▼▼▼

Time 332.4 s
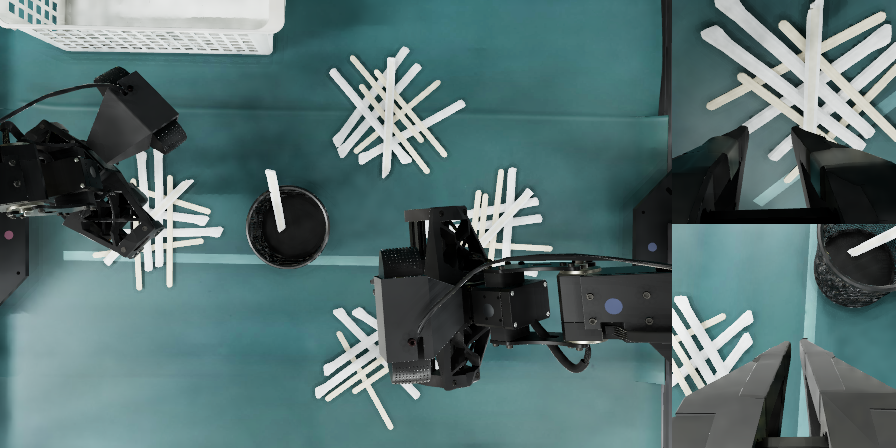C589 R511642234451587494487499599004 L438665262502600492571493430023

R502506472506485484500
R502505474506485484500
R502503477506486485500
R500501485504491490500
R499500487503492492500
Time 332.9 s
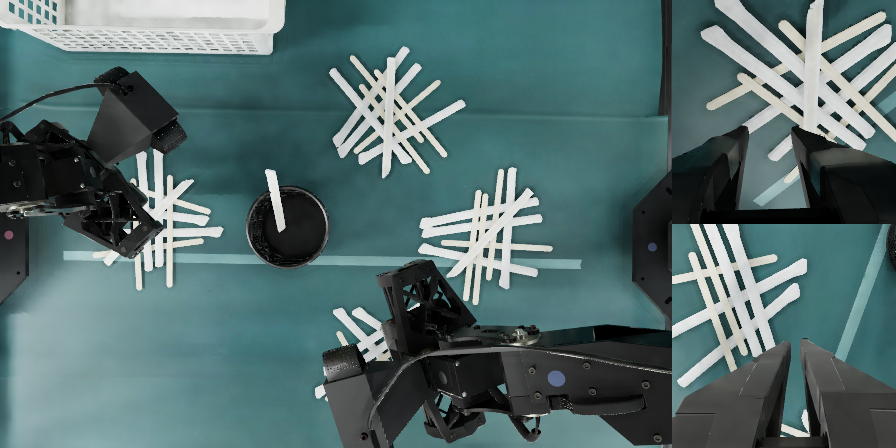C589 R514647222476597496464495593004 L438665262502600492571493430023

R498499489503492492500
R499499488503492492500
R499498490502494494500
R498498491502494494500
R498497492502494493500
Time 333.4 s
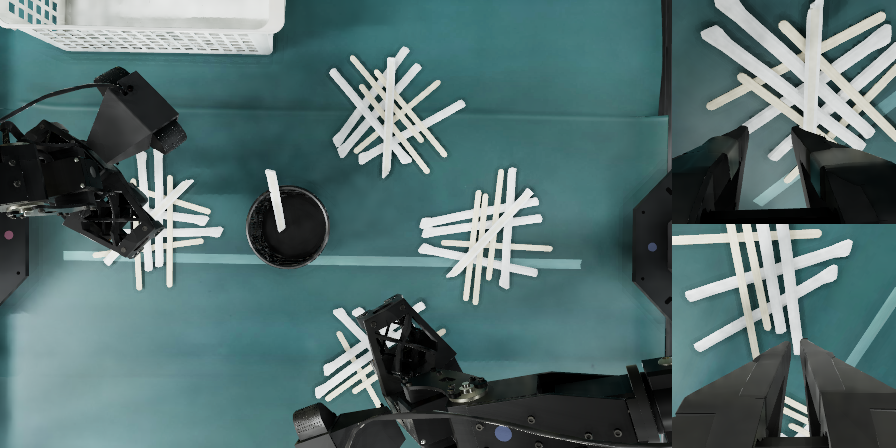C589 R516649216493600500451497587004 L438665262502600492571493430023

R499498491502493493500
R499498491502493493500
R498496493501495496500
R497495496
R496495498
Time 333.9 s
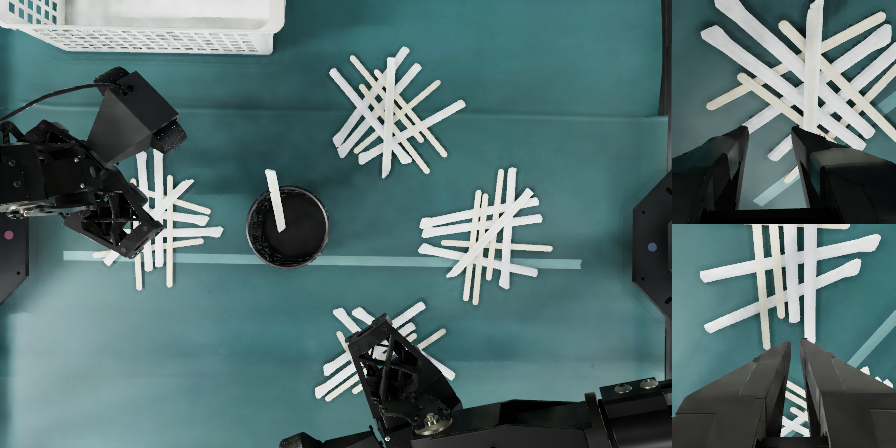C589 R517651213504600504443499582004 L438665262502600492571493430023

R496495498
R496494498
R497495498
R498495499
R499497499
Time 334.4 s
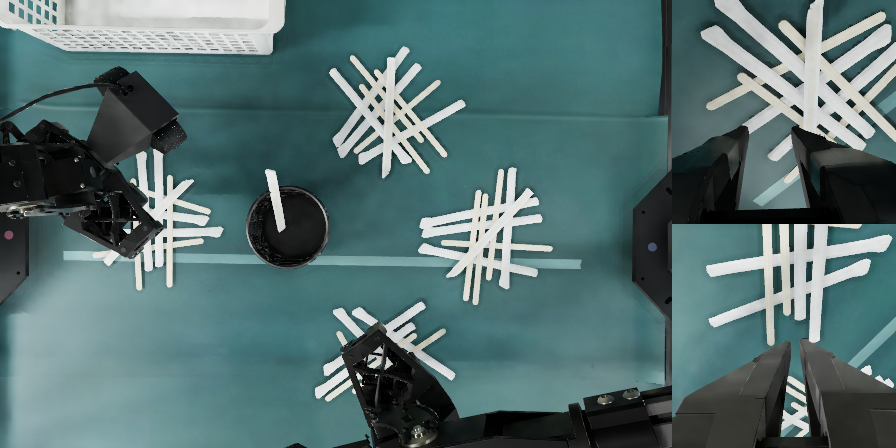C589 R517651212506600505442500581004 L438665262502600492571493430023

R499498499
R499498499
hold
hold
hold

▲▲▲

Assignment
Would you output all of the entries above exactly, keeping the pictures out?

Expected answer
Time 332.4 s
C589 R511642234451587494487499599004 L438665262502600492571493430023

R502506472506485484500
R502505474506485484500
R502503477506486485500
R500501485504491490500
R499500487503492492500
Time 332.9 s
C589 R514647222476597496464495593004 L438665262502600492571493430023

R498499489503492492500
R499499488503492492500
R499498490502494494500
R498498491502494494500
R498497492502494493500
Time 333.4 s
C589 R516649216493600500451497587004 L438665262502600492571493430023

R499498491502493493500
R499498491502493493500
R498496493501495496500
R497495496
R496495498
Time 333.9 s
C589 R517651213504600504443499582004 L438665262502600492571493430023

R496495498
R496494498
R497495498
R498495499
R499497499
Time 334.4 s
C589 R517651212506600505442500581004 L438665262502600492571493430023

R499498499
R499498499
hold
hold
hold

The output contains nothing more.